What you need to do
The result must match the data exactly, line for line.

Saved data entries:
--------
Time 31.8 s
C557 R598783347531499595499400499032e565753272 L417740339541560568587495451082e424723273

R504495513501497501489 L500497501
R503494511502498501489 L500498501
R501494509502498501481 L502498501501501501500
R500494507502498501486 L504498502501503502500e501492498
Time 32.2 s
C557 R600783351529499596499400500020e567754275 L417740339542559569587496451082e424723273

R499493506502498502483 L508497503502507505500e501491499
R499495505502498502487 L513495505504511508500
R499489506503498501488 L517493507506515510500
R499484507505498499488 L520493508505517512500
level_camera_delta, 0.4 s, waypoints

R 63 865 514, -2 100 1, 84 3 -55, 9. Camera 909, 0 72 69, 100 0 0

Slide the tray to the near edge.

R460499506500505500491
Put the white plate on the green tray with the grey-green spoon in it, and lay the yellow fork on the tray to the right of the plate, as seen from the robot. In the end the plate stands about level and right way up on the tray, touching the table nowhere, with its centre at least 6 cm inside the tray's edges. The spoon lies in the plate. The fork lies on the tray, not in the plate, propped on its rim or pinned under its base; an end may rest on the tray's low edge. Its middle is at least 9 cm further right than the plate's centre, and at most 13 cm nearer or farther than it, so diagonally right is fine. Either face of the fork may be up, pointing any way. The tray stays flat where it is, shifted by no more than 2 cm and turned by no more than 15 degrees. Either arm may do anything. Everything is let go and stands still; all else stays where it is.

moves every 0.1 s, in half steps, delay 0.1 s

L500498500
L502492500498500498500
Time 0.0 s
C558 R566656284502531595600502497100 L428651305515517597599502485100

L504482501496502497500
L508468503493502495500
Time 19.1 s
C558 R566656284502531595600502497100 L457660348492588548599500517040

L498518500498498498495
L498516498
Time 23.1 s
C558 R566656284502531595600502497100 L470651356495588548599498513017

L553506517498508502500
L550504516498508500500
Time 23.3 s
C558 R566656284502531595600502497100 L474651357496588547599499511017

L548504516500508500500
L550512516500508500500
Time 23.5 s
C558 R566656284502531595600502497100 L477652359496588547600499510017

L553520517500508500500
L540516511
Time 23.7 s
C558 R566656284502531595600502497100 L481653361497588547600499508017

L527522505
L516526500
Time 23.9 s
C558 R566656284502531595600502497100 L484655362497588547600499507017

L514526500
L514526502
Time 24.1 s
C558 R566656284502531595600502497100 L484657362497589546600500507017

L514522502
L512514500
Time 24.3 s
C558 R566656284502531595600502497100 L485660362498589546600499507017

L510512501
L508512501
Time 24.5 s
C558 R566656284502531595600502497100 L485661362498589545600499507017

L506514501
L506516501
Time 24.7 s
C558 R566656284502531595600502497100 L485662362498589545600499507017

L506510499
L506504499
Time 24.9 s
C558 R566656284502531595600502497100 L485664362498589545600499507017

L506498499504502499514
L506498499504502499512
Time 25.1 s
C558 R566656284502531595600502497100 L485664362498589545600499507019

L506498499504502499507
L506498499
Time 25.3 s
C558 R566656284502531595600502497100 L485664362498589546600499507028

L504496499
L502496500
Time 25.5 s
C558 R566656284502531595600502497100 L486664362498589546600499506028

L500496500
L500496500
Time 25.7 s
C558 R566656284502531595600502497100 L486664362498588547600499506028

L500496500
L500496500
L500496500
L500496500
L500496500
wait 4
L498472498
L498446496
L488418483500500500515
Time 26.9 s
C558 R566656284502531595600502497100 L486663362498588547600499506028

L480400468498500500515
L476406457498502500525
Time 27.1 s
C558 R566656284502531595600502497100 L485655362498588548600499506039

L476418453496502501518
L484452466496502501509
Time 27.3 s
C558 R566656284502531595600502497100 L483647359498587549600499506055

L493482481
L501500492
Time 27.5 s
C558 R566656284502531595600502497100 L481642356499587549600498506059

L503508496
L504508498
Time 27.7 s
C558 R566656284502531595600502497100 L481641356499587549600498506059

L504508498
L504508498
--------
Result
Time 31.8 s
C557 R598783347531499595499400499032e565753272 L417740339541560568587495451082e424723273

R504495513501497501489 L500497501
R503494511502498501489 L500498501
R501494509502498501481 L502498501501501501500
R500494507502498501486 L504498502501503502500e501492498
Time 32.2 s
C557 R600783351529499596499400500020e567754275 L417740339542559569587496451082e424723273

R499493506502498502483 L508497503502507505500e501491499
R499495505502498502487 L513495505504511508500
R499489506503498501488 L517493507506515510500
R499484507505498499488 L520493508505517512500
level_camera_delta, 0.4 s, waypoints

R 63 865 514, -2 100 1, 84 3 -55, 9. Camera 909, 0 72 69, 100 0 0

Slide the tray to the near edge.

R460499506500505500491
Put the white plate on the green tray with the grey-green spoon in it, and lay the yellow fork on the tray to the right of the plate, as seen from the robot. In the end the plate stands about level and right way up on the tray, touching the table nowhere, with its centre at least 6 cm inside the tray's edges. The spoon lies in the plate. The fork lies on the tray, not in the plate, propped on its rim or pinned under its base; an end may rest on the tray's low edge. Its middle is at least 9 cm further right than the plate's centre, and at most 13 cm nearer or farther than it, so diagonally right is fine. Either face of the fork may be up, pointing any way. The tray stays flat where it is, shifted by no more than 2 cm and turned by no more than 15 degrees. Either arm may do anything. Everything is let go and stands still; all else stays where it is.

moves every 0.1 s, in half steps, delay 0.1 s

L500498500
L502492500498500498500
Time 0.0 s
C558 R566656284502531595600502497100 L428651305515517597599502485100

L504482501496502497500
L508468503493502495500
Time 19.1 s
C558 R566656284502531595600502497100 L457660348492588548599500517040

L498518500498498498495
L498516498
Time 23.1 s
C558 R566656284502531595600502497100 L470651356495588548599498513017

L553506517498508502500
L550504516498508500500
Time 23.3 s
C558 R566656284502531595600502497100 L474651357496588547599499511017

L548504516500508500500
L550512516500508500500
Time 23.5 s
C558 R566656284502531595600502497100 L477652359496588547600499510017

L553520517500508500500
L540516511
Time 23.7 s
C558 R566656284502531595600502497100 L481653361497588547600499508017

L527522505
L516526500
Time 23.9 s
C558 R566656284502531595600502497100 L484655362497588547600499507017

L514526500
L514526502
Time 24.1 s
C558 R566656284502531595600502497100 L484657362497589546600500507017

L514522502
L512514500
Time 24.3 s
C558 R566656284502531595600502497100 L485660362498589546600499507017

L510512501
L508512501
Time 24.5 s
C558 R566656284502531595600502497100 L485661362498589545600499507017

L506514501
L506516501
Time 24.7 s
C558 R566656284502531595600502497100 L485662362498589545600499507017

L506510499
L506504499
Time 24.9 s
C558 R566656284502531595600502497100 L485664362498589545600499507017

L506498499504502499514
L506498499504502499512
Time 25.1 s
C558 R566656284502531595600502497100 L485664362498589545600499507019

L506498499504502499507
L506498499
Time 25.3 s
C558 R566656284502531595600502497100 L485664362498589546600499507028

L504496499
L502496500
Time 25.5 s
C558 R566656284502531595600502497100 L486664362498589546600499506028

L500496500
L500496500
Time 25.7 s
C558 R566656284502531595600502497100 L486664362498588547600499506028

L500496500
L500496500
L500496500
L500496500
L500496500
wait 4
L498472498
L498446496
L488418483500500500515
Time 26.9 s
C558 R566656284502531595600502497100 L486663362498588547600499506028

L480400468498500500515
L476406457498502500525
Time 27.1 s
C558 R566656284502531595600502497100 L485655362498588548600499506039

L476418453496502501518
L484452466496502501509
Time 27.3 s
C558 R566656284502531595600502497100 L483647359498587549600499506055

L493482481
L501500492
Time 27.5 s
C558 R566656284502531595600502497100 L481642356499587549600498506059

L503508496
L504508498
Time 27.7 s
C558 R566656284502531595600502497100 L481641356499587549600498506059

L504508498
L504508498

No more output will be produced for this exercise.